Reilingen

Arbeitskreis Burg Wersau Kinderfreizeit mit witzigen Spielen und Informationen zum Mittelalter

Von Turmbau bis Schuhwurf

Reilingen.Schon morgens um 9.30 Uhr waren die ersten Helfer des Arbeitskreises Burg Wersau auf dem Burggelände, um die notwendigen Vorbereitungen für die Kinderfreizeit vorzunehmen. Natürlich war das älteste Mitglied, Willi Krüger, als erster vor Ort, um die Sonnenschirme zu inspizieren – es sollte kein Kind und kein Betreuer ohne einen Schattenplatz sein.

Gut, dass der eine oder andere Helfer schon früher als verabredet da war, so konnten die Spielutensilien an Ort und Stelle gebracht werden. Heidrun Semmler und Christiana Dümplemann bestückten die einzelnen Spielstationen mit Schubkarren und Schaufeln, mit 50 blauen Kisten und vielem mehr.

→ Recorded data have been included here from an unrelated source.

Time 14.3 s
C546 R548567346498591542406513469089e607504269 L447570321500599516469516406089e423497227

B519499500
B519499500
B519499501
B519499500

Kurz vor 13 Uhr trafen alle Helfer ein – zehn an der Zahl. Auch der Vorsitzende des Vereins „Freunde Reilinger Geschichte“ wollte an der Veranstaltung teilnehmen. Jede Gruppe von zehn Kindern wurde von zwei Wersauern begleitet.

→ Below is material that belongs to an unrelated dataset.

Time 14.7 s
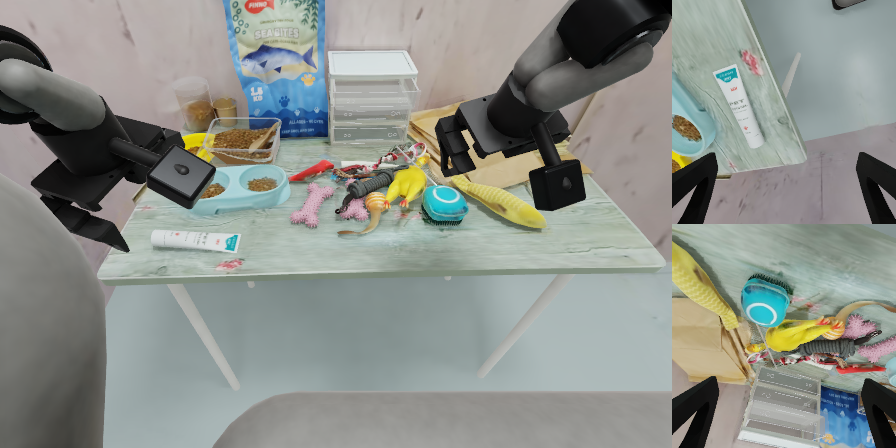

So überwachten Felix Müller und Emily Ziegler die Spielstation Turmbau, den Feldherrenhügel Regina Geiger und Heidrun Semmler, das Schubkarrenrennen Cornelia Stojek-Sommer und Christiana Dümpelmann, den Schuhweitwurf Susanne Müller und Rosel Bründlinger. Das große Schwingsieb wurde von Britta und Tamina Thiel beaufsichtigt, während Sabine Petzold und Hella Müller für einen reibungslosen Ablauf sorgten.

Kugel mit Wachssiegel

Schon kurz nach 13.30 Uhr standen die ersten Kinder auf der Wersau. Wie hier üblich, bekam erst einmal jedes Kind ein kühles Getränk und ein Stück Kuchen. Es dauerte eine Weile, bis alle 52 Kinder ihren Platz gefunden hatten und Hella Müller die Begrüßung und den Verlauf des Nachmittags erklären konnte. Als Erstes wurden auf die Flaschen die Namen der Kinder vermerkt, dann erfolgte die Ausgabe einer Tonkugel.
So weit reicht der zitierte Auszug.